Humans proceed with "jailbreak" and stop the AI model to produce harmful results.

Please let us know your free update

A new method of artificial intelligence is a new method to prevent users from bringing out harmful content from the models to protect the risks caused by major technology groups such as Microsoft and metrace from the most advanced technology. Is demonstrated.

A paper published on Monday explained an outline of a new system called the “Constitutional Classification”. This is a model that functions as a protective layer on a large language model, such as monitoring both input and output of harmful content, and moving a human Claude chatbot.

Development by humanity in discussions to raise $ 2 billion with a $ 60 billion evaluation is increasing in industry concerns about prison. We try to generate illegal or dangerous information, such as manipulating AI models to create instructions for building chemical weapons.

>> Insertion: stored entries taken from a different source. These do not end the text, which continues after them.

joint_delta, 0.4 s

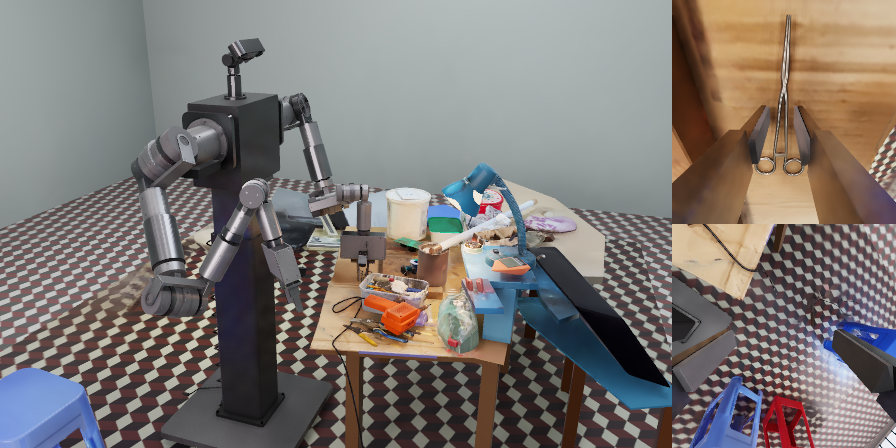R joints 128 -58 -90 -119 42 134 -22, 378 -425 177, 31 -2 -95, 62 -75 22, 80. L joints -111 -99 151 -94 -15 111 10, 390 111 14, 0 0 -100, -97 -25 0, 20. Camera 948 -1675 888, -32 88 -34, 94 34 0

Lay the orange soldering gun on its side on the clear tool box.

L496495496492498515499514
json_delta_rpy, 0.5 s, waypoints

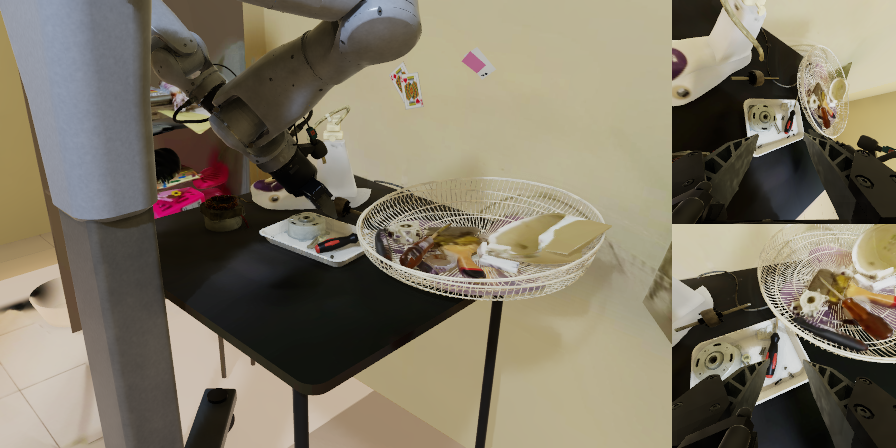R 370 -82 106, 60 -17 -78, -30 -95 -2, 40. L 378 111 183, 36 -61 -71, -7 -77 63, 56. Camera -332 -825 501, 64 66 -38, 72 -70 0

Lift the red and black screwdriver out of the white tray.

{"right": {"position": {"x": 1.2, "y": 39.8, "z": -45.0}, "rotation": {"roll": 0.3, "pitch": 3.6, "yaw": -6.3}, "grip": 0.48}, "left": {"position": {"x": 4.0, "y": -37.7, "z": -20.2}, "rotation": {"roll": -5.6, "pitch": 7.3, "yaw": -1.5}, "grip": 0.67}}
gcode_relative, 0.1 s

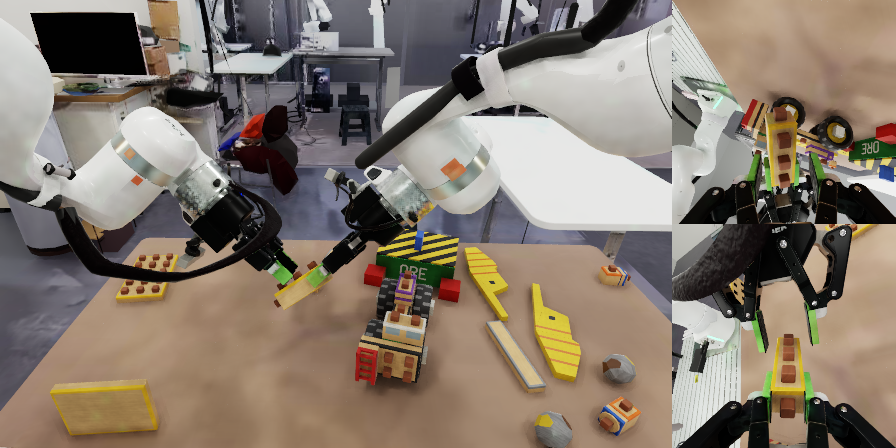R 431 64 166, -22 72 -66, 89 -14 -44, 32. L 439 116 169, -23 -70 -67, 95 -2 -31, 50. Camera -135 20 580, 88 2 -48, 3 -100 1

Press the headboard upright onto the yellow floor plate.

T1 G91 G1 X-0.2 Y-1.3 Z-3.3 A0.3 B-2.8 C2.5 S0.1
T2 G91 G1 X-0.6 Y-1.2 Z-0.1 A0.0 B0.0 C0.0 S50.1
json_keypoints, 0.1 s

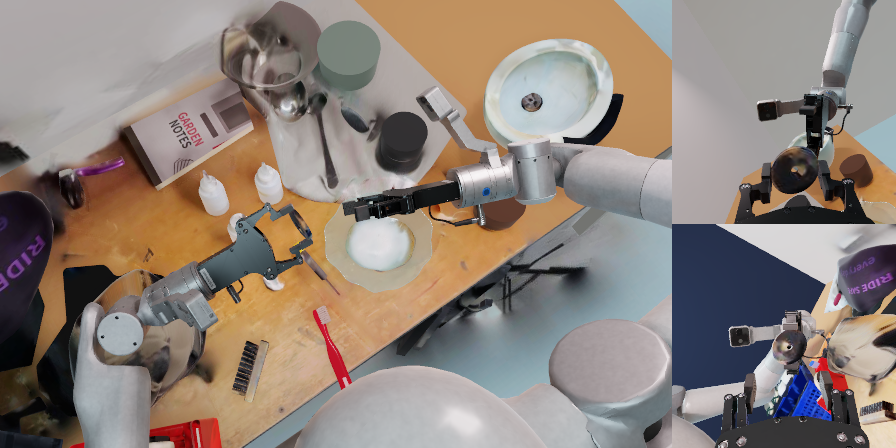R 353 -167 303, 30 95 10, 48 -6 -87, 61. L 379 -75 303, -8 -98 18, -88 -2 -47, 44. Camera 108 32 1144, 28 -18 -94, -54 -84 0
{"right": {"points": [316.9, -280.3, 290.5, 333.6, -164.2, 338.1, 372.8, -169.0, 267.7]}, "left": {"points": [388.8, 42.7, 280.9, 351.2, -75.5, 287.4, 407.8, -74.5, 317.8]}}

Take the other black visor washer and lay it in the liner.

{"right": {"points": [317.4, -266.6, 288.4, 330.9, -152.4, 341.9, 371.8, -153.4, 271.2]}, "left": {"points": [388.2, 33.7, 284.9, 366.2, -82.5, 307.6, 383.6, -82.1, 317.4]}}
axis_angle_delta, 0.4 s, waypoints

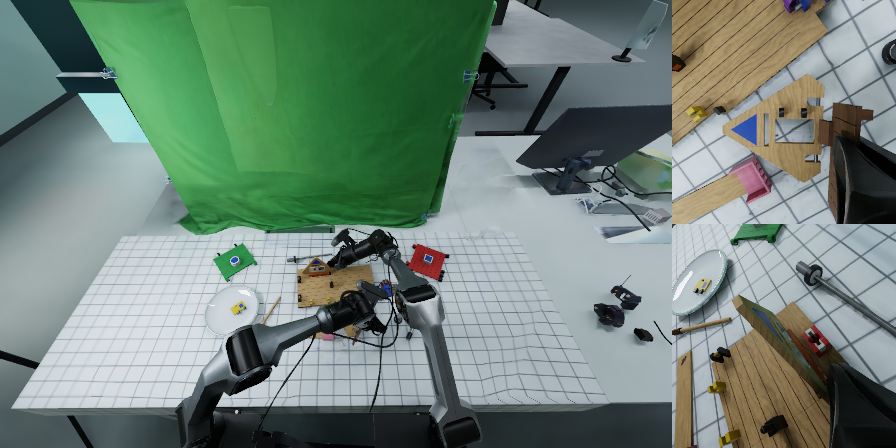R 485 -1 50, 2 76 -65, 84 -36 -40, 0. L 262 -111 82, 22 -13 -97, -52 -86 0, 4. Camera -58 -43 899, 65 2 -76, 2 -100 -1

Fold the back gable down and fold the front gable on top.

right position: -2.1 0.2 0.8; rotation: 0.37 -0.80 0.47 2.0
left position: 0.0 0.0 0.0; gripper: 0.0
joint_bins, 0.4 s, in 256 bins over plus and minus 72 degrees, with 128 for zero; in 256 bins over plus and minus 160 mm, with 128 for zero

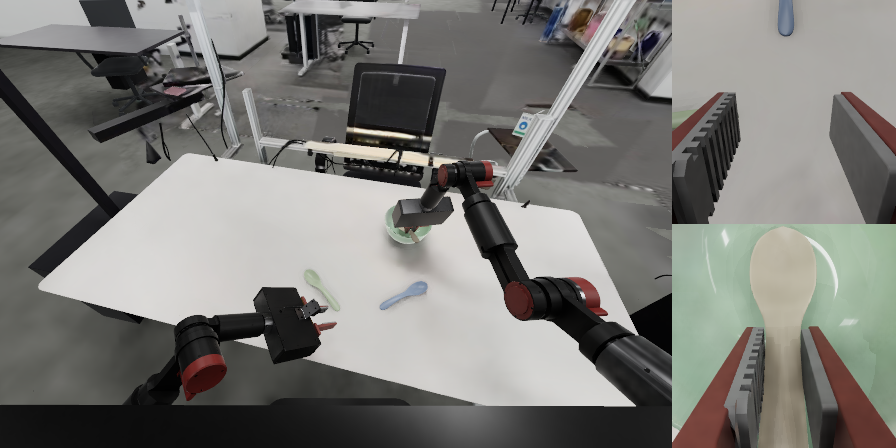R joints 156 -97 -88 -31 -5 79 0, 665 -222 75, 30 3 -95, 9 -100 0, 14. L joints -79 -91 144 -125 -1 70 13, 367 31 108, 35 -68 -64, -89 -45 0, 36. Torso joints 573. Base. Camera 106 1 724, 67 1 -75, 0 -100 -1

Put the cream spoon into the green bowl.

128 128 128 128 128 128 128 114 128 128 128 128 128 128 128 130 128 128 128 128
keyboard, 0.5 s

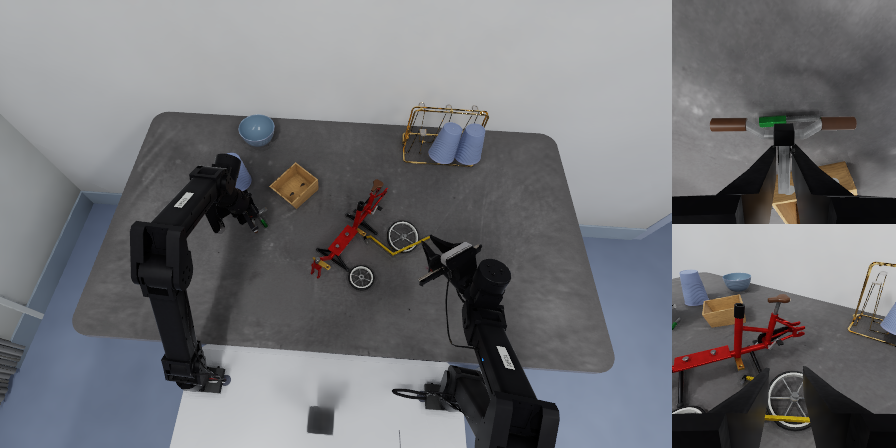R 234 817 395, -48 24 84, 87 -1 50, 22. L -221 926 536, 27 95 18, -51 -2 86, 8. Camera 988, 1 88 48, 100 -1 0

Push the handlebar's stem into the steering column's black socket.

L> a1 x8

Other companies are also competing for the fact that companies can safely adopt AI models, which helps them to avoid regulatory scrutiny, and to provide measures to protect them. Microsoft introduced Prompt Shields last March, but Meta introduced a quick guard model last July.

MRINANK Sharma, a member of human technical staff, states: “The main motivation behind the work was a severe chemical substance (weapon) (but) the real advantage of this method is the ability to promptly adapt.”

Humans said that they would not use the system immediately in the current Claude model, but said they would consider implementing it if a risk model was released in the future. Sharma added as follows.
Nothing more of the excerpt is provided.